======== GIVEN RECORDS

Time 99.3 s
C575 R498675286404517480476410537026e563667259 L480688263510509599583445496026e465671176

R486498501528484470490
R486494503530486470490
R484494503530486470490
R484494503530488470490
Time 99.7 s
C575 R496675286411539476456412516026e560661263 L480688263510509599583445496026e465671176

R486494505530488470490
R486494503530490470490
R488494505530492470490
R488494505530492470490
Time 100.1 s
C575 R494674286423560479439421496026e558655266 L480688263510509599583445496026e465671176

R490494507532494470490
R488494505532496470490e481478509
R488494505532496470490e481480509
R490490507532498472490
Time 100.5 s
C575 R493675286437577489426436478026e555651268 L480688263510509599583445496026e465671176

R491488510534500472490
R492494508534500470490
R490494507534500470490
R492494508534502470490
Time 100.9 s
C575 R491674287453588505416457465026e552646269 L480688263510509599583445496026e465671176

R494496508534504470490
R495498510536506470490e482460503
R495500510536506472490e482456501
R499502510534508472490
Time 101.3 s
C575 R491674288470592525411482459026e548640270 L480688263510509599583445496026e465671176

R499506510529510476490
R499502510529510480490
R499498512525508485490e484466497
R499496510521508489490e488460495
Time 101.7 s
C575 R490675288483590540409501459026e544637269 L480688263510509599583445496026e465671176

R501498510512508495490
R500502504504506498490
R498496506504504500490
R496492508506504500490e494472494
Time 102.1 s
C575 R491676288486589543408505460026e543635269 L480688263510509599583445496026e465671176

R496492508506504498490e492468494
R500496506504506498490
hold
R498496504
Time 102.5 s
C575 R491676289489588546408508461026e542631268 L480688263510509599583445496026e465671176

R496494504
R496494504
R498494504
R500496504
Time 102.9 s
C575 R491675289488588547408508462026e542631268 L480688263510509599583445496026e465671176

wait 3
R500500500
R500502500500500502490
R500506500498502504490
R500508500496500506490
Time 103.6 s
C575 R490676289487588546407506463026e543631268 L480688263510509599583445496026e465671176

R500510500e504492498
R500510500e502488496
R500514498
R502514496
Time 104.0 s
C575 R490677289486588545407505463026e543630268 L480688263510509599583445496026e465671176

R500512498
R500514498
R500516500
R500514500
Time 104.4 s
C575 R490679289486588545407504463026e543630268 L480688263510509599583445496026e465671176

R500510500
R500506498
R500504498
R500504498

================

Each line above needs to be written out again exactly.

Time 99.3 s
C575 R498675286404517480476410537026e563667259 L480688263510509599583445496026e465671176

R486498501528484470490
R486494503530486470490
R484494503530486470490
R484494503530488470490
Time 99.7 s
C575 R496675286411539476456412516026e560661263 L480688263510509599583445496026e465671176

R486494505530488470490
R486494503530490470490
R488494505530492470490
R488494505530492470490
Time 100.1 s
C575 R494674286423560479439421496026e558655266 L480688263510509599583445496026e465671176

R490494507532494470490
R488494505532496470490e481478509
R488494505532496470490e481480509
R490490507532498472490
Time 100.5 s
C575 R493675286437577489426436478026e555651268 L480688263510509599583445496026e465671176

R491488510534500472490
R492494508534500470490
R490494507534500470490
R492494508534502470490
Time 100.9 s
C575 R491674287453588505416457465026e552646269 L480688263510509599583445496026e465671176

R494496508534504470490
R495498510536506470490e482460503
R495500510536506472490e482456501
R499502510534508472490
Time 101.3 s
C575 R491674288470592525411482459026e548640270 L480688263510509599583445496026e465671176

R499506510529510476490
R499502510529510480490
R499498512525508485490e484466497
R499496510521508489490e488460495
Time 101.7 s
C575 R490675288483590540409501459026e544637269 L480688263510509599583445496026e465671176

R501498510512508495490
R500502504504506498490
R498496506504504500490
R496492508506504500490e494472494
Time 102.1 s
C575 R491676288486589543408505460026e543635269 L480688263510509599583445496026e465671176

R496492508506504498490e492468494
R500496506504506498490
hold
R498496504
Time 102.5 s
C575 R491676289489588546408508461026e542631268 L480688263510509599583445496026e465671176

R496494504
R496494504
R498494504
R500496504
Time 102.9 s
C575 R491675289488588547408508462026e542631268 L480688263510509599583445496026e465671176

wait 3
R500500500
R500502500500500502490
R500506500498502504490
R500508500496500506490
Time 103.6 s
C575 R490676289487588546407506463026e543631268 L480688263510509599583445496026e465671176

R500510500e504492498
R500510500e502488496
R500514498
R502514496
Time 104.0 s
C575 R490677289486588545407505463026e543630268 L480688263510509599583445496026e465671176

R500512498
R500514498
R500516500
R500514500
Time 104.4 s
C575 R490679289486588545407504463026e543630268 L480688263510509599583445496026e465671176

R500510500
R500506498
R500504498
R500504498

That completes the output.